Potential witnesses include family members of an elderly Friendship Village resident, then 83, who — as first reported by the Call — was involved in a 2011 dustup with Furrer at Friendship Village in which each accused the other of a physical attack.

The elder man died earlier this year and his wife died in 2012, but she is listed as a witness along with the couple’s son, who lives in Oakville.

The three eyewitnesses are on the witness list, but until they testify the Call is identifying them only by the order in which they appear in the police report.

As outlined in the report, Witness 2 said he was driving with his adult son, Witness 3, when he saw a man in a convertible driving “extremely close” to a bicycle, “holler” something at the bicyclist and make a “right jerk” into the cyclist.

“I saw the steering wheel turn right because his hands were on it, and I saw his hand go up,” the man told police. “So he turned right into him. The car kind of dropped down off the road a little bit and came back on and that’s when he accelerated away.”

The witnesses called in a hit-and-run to 911 as they gave chase and caught up with Furrer nearly a mile away. When Furrer drove back to the scene, Witness 2 said the mayor said, “I didn’t hit anybody.”

The witness said he replied, “I sat right across the street; I watched you do it.”

The witness said Furrer replied, “You were so close to me you pushed me into him.”

Sunset Hills Police Chief William LaGrand turned the investigation over to the county Police Department July 31.

On Aug. 2, county detectives went to Furrer’s farm in Millstadt, Ill., to examine the convertible and read him his Miranda rights, after which Furrer declined to make a statement to police.

Murdick did not go straight from the scene to a hospital, but he later went to St. Anthony’s Medical Center for treatment for a torn Achilles tendon.
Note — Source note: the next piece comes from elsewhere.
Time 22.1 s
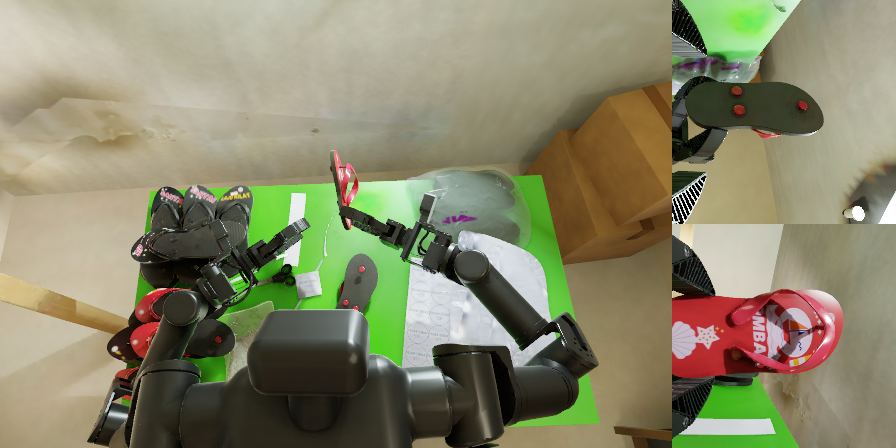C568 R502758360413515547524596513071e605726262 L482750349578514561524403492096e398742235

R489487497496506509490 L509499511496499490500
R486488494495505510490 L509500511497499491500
In a civil lawsuit filed against Furrer in October, Murdick alleged the mayor’s “negligence and carelessness” caused injuries to the cyclist’s back, head, shoulder and legs that have caused him pain, lost wages and high medical bills.

The suit seeks punitive damages greater than $25,000 because “Furrer’s conduct was outrageous because of (his) intentional act and motive and/or reckless indifference to (Murdick’s) rights.”